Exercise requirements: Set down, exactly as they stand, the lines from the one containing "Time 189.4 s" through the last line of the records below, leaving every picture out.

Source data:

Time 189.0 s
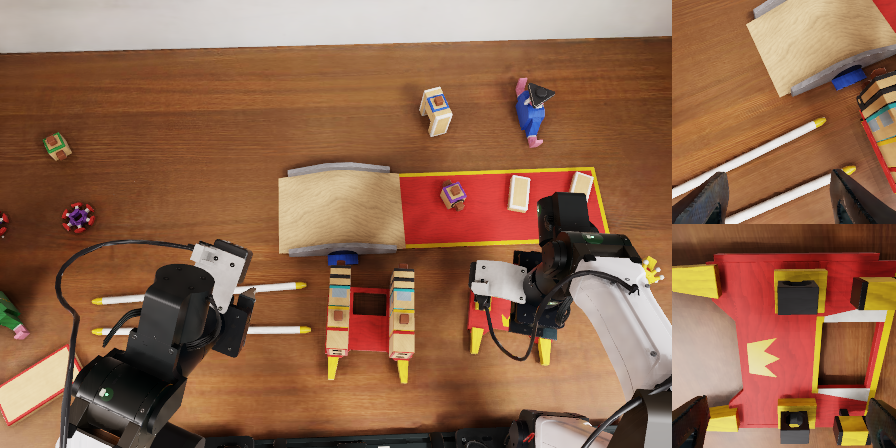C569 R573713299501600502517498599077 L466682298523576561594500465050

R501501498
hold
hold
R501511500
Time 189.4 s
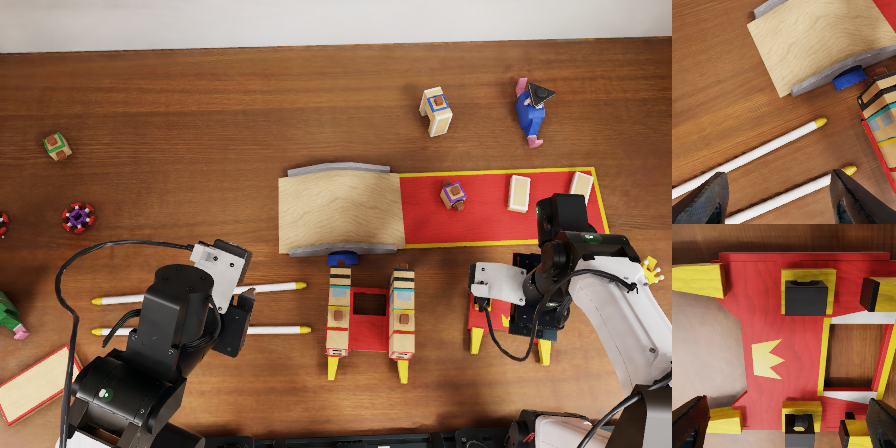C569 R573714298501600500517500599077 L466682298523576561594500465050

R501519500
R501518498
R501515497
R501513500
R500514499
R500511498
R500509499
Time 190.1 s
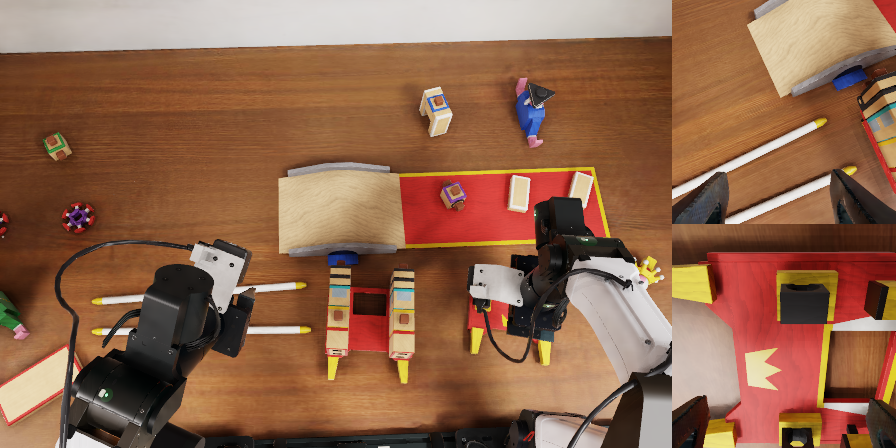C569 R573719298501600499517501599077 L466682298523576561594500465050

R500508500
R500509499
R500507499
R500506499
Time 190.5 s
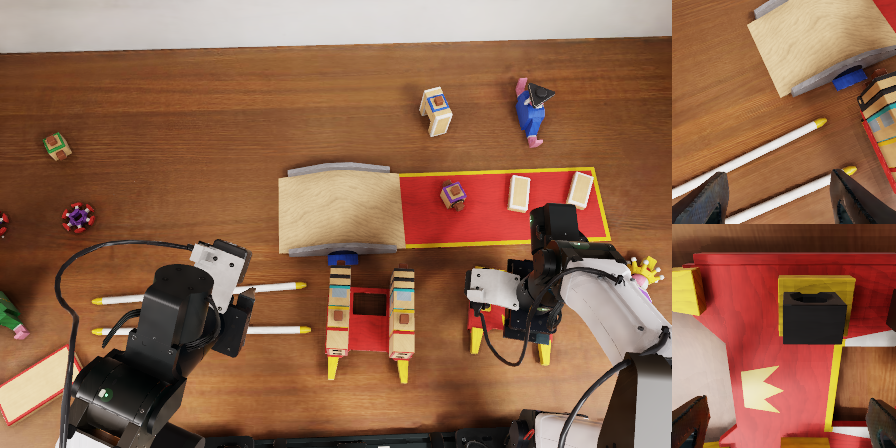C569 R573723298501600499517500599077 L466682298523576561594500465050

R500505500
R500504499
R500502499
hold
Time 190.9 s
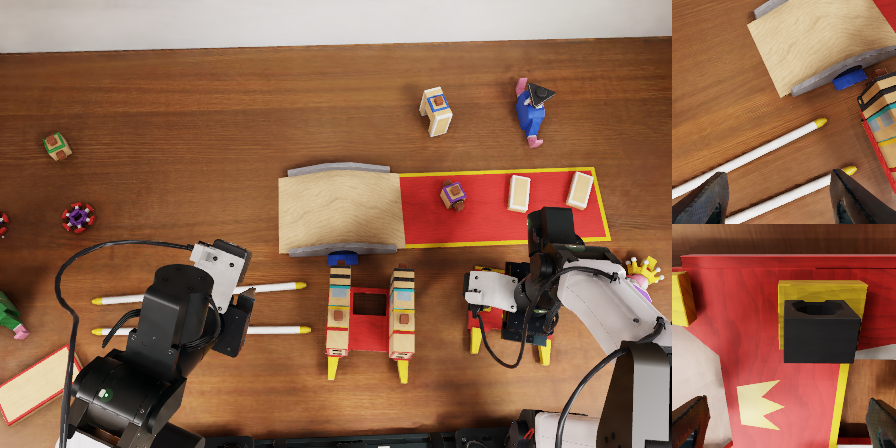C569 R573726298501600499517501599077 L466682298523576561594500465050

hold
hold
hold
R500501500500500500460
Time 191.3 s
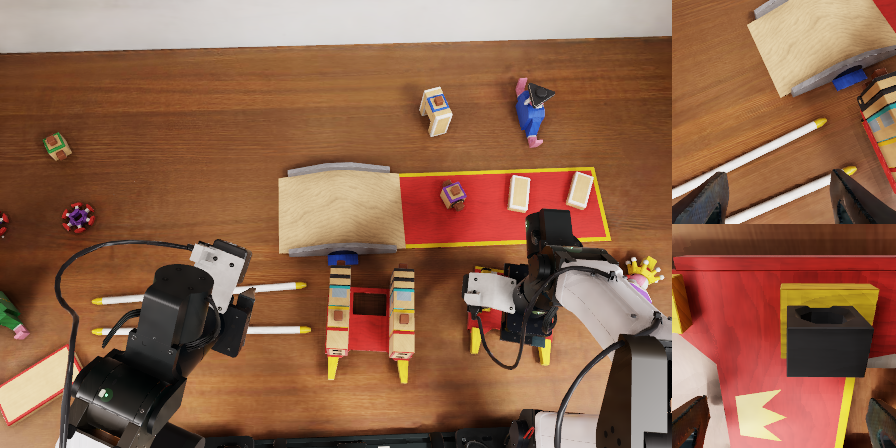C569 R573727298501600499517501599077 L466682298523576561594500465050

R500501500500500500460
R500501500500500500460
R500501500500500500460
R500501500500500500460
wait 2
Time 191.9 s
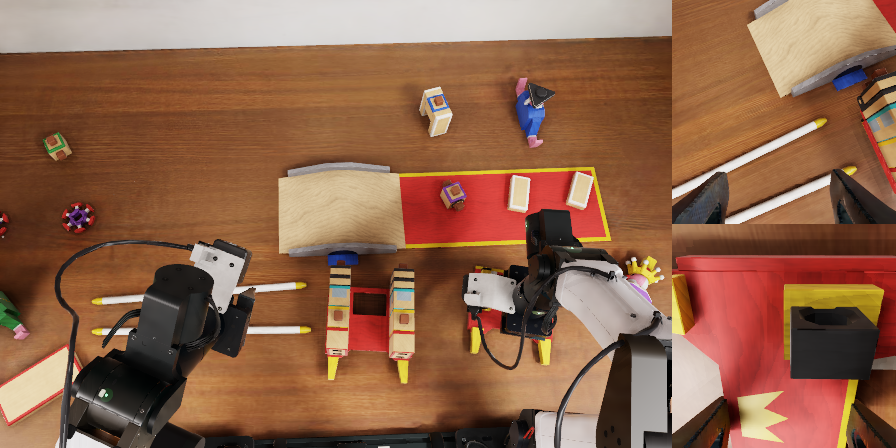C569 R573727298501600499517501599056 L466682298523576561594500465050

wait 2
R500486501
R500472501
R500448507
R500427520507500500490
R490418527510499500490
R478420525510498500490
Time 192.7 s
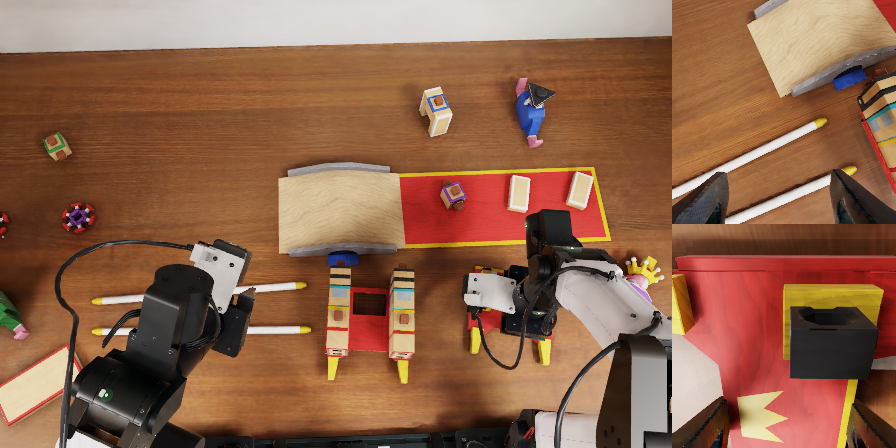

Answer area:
Time 189.4 s
C569 R573714298501600500517500599077 L466682298523576561594500465050

R501519500
R501518498
R501515497
R501513500
R500514499
R500511498
R500509499
Time 190.1 s
C569 R573719298501600499517501599077 L466682298523576561594500465050

R500508500
R500509499
R500507499
R500506499
Time 190.5 s
C569 R573723298501600499517500599077 L466682298523576561594500465050

R500505500
R500504499
R500502499
hold
Time 190.9 s
C569 R573726298501600499517501599077 L466682298523576561594500465050

hold
hold
hold
R500501500500500500460
Time 191.3 s
C569 R573727298501600499517501599077 L466682298523576561594500465050

R500501500500500500460
R500501500500500500460
R500501500500500500460
R500501500500500500460
wait 2
Time 191.9 s
C569 R573727298501600499517501599056 L466682298523576561594500465050

wait 2
R500486501
R500472501
R500448507
R500427520507500500490
R490418527510499500490
R478420525510498500490
Time 192.7 s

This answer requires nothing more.